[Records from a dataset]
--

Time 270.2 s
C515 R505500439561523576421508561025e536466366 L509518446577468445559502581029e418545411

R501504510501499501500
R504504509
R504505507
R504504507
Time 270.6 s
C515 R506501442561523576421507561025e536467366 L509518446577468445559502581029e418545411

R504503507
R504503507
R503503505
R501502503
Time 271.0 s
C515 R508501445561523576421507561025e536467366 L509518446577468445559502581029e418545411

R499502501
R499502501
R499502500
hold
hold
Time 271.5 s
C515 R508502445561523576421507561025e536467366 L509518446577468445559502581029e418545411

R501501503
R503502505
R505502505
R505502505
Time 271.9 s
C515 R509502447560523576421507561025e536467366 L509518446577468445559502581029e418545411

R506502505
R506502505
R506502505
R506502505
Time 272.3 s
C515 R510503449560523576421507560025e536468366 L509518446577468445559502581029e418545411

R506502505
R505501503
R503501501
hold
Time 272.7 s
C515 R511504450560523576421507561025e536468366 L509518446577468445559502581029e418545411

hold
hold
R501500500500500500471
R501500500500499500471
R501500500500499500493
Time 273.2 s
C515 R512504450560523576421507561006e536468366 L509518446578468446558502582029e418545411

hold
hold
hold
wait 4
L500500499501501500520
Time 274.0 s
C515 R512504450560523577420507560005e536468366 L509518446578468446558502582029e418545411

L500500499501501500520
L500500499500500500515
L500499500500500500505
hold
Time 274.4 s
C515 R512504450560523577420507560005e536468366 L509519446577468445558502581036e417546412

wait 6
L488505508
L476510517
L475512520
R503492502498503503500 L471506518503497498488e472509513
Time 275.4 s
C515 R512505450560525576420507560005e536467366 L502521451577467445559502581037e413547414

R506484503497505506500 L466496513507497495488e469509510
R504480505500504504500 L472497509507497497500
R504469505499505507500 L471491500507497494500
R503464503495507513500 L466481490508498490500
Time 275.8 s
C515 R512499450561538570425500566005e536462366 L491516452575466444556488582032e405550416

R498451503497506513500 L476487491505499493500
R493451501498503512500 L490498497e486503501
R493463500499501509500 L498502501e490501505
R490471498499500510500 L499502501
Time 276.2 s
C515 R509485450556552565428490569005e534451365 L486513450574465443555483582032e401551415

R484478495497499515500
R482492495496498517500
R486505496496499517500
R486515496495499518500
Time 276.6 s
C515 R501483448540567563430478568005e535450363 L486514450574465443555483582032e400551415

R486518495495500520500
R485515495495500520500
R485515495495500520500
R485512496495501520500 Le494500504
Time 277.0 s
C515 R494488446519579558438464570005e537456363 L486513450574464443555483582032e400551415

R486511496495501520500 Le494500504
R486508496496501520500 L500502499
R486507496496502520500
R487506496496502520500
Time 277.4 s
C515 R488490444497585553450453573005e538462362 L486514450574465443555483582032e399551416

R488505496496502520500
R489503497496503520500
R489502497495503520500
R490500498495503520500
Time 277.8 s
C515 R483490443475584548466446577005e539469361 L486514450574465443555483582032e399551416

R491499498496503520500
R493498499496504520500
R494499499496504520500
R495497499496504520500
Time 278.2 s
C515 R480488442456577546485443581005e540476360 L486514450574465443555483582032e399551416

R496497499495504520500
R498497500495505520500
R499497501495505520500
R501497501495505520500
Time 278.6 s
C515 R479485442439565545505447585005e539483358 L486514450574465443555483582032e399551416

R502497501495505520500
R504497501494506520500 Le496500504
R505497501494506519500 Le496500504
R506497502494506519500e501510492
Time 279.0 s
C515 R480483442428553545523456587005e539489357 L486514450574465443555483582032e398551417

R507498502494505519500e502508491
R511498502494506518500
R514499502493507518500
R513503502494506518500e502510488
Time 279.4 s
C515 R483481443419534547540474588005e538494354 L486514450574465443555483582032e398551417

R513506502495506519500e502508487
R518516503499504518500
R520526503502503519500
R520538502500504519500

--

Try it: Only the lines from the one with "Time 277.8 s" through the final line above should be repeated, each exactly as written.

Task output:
Time 277.8 s
C515 R483490443475584548466446577005e539469361 L486514450574465443555483582032e399551416

R491499498496503520500
R493498499496504520500
R494499499496504520500
R495497499496504520500
Time 278.2 s
C515 R480488442456577546485443581005e540476360 L486514450574465443555483582032e399551416

R496497499495504520500
R498497500495505520500
R499497501495505520500
R501497501495505520500
Time 278.6 s
C515 R479485442439565545505447585005e539483358 L486514450574465443555483582032e399551416

R502497501495505520500
R504497501494506520500 Le496500504
R505497501494506519500 Le496500504
R506497502494506519500e501510492
Time 279.0 s
C515 R480483442428553545523456587005e539489357 L486514450574465443555483582032e398551417

R507498502494505519500e502508491
R511498502494506518500
R514499502493507518500
R513503502494506518500e502510488
Time 279.4 s
C515 R483481443419534547540474588005e538494354 L486514450574465443555483582032e398551417

R513506502495506519500e502508487
R518516503499504518500
R520526503502503519500
R520538502500504519500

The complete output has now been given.